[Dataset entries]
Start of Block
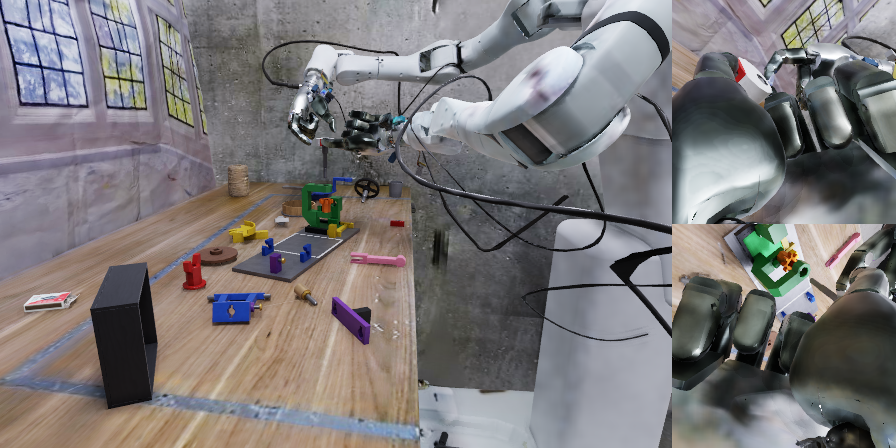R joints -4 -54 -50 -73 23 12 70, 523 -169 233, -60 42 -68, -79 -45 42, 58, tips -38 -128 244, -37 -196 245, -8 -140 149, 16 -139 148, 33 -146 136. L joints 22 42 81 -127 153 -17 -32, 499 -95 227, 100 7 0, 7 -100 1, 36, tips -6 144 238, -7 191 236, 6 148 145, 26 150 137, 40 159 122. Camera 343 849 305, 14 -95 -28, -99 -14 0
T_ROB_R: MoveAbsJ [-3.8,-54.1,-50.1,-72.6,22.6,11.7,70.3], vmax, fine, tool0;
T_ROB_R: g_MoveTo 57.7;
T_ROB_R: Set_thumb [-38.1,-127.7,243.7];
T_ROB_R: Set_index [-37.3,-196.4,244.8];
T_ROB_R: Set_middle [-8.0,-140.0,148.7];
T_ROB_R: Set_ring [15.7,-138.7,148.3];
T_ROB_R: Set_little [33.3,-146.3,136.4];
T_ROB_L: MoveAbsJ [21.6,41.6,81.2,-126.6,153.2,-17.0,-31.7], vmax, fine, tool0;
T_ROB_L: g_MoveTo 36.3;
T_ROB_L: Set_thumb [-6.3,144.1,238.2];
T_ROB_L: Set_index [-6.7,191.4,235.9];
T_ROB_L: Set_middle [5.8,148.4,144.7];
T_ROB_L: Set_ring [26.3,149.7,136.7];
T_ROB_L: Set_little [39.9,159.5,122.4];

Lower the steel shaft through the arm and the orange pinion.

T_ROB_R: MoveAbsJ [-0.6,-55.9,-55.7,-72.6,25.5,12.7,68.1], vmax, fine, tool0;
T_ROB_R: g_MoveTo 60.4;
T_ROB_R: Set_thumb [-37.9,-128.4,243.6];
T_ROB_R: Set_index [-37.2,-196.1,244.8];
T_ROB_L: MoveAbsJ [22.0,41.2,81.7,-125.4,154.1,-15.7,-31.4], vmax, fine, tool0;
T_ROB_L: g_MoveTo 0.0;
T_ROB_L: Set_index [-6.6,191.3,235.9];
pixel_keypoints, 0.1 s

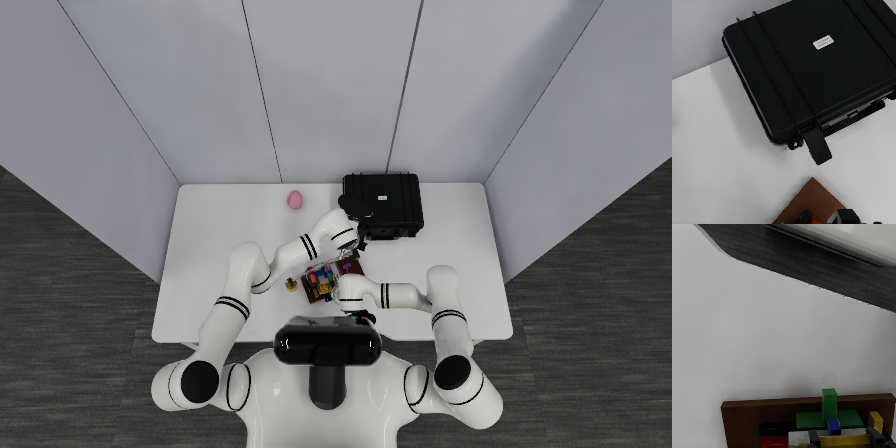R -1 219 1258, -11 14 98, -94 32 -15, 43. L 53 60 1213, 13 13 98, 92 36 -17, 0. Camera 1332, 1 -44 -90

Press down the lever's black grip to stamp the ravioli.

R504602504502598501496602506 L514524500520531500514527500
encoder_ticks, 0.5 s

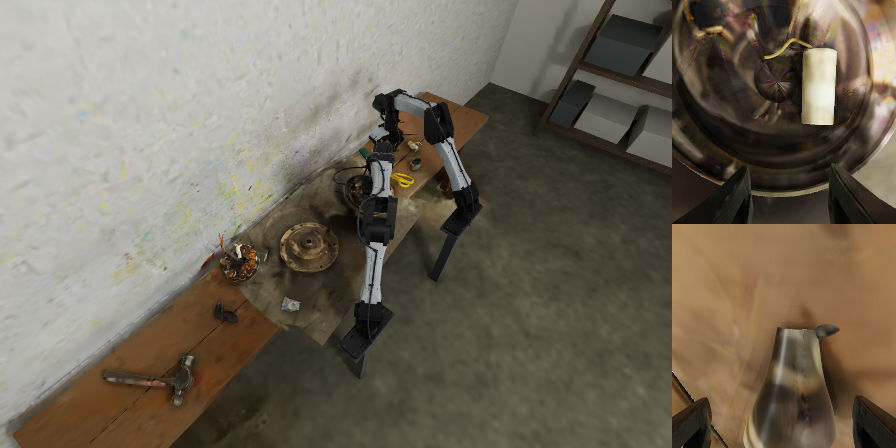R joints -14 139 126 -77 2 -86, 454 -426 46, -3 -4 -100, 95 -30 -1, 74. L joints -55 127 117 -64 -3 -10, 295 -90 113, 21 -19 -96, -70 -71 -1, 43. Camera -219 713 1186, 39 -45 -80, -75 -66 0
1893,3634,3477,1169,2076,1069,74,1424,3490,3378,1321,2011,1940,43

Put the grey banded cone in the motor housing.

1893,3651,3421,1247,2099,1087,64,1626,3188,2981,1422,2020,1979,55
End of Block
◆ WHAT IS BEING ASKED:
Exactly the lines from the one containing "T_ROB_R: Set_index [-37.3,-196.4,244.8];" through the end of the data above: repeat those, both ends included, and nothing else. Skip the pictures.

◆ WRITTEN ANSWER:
T_ROB_R: Set_index [-37.3,-196.4,244.8];
T_ROB_R: Set_middle [-8.0,-140.0,148.7];
T_ROB_R: Set_ring [15.7,-138.7,148.3];
T_ROB_R: Set_little [33.3,-146.3,136.4];
T_ROB_L: MoveAbsJ [21.6,41.6,81.2,-126.6,153.2,-17.0,-31.7], vmax, fine, tool0;
T_ROB_L: g_MoveTo 36.3;
T_ROB_L: Set_thumb [-6.3,144.1,238.2];
T_ROB_L: Set_index [-6.7,191.4,235.9];
T_ROB_L: Set_middle [5.8,148.4,144.7];
T_ROB_L: Set_ring [26.3,149.7,136.7];
T_ROB_L: Set_little [39.9,159.5,122.4];

Lower the steel shaft through the arm and the orange pinion.

T_ROB_R: MoveAbsJ [-0.6,-55.9,-55.7,-72.6,25.5,12.7,68.1], vmax, fine, tool0;
T_ROB_R: g_MoveTo 60.4;
T_ROB_R: Set_thumb [-37.9,-128.4,243.6];
T_ROB_R: Set_index [-37.2,-196.1,244.8];
T_ROB_L: MoveAbsJ [22.0,41.2,81.7,-125.4,154.1,-15.7,-31.4], vmax, fine, tool0;
T_ROB_L: g_MoveTo 0.0;
T_ROB_L: Set_index [-6.6,191.3,235.9];
pixel_keypoints, 0.1 s

R -1 219 1258, -11 14 98, -94 32 -15, 43. L 53 60 1213, 13 13 98, 92 36 -17, 0. Camera 1332, 1 -44 -90

Press down the lever's black grip to stamp the ravioli.

R504602504502598501496602506 L514524500520531500514527500
encoder_ticks, 0.5 s

R joints -14 139 126 -77 2 -86, 454 -426 46, -3 -4 -100, 95 -30 -1, 74. L joints -55 127 117 -64 -3 -10, 295 -90 113, 21 -19 -96, -70 -71 -1, 43. Camera -219 713 1186, 39 -45 -80, -75 -66 0
1893,3634,3477,1169,2076,1069,74,1424,3490,3378,1321,2011,1940,43

Put the grey banded cone in the motor housing.

1893,3651,3421,1247,2099,1087,64,1626,3188,2981,1422,2020,1979,55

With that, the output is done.